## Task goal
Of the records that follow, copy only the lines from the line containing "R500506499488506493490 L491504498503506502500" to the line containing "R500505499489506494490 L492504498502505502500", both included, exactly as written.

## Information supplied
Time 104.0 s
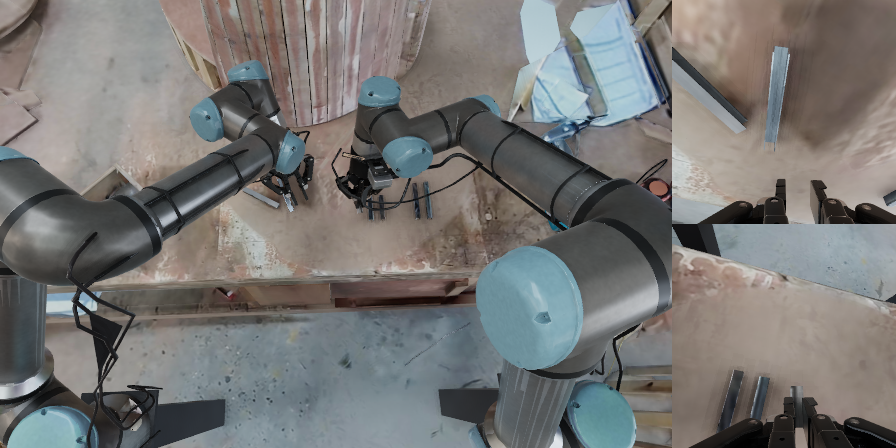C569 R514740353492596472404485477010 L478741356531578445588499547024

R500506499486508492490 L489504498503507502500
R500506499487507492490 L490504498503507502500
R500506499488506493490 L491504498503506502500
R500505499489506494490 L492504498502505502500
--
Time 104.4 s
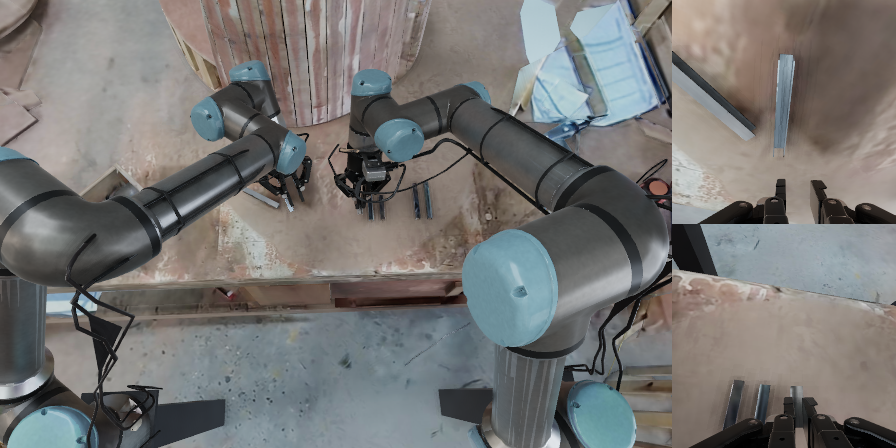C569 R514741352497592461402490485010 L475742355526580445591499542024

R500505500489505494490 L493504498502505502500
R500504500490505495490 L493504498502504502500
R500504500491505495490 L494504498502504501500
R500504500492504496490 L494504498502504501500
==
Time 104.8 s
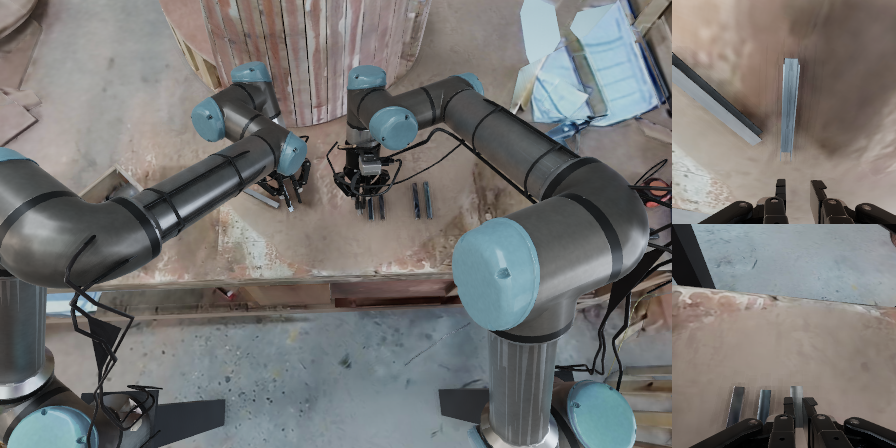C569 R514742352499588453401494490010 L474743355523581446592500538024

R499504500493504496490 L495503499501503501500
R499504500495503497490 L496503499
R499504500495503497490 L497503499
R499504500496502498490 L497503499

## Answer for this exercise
R500506499488506493490 L491504498503506502500
R500505499489506494490 L492504498502505502500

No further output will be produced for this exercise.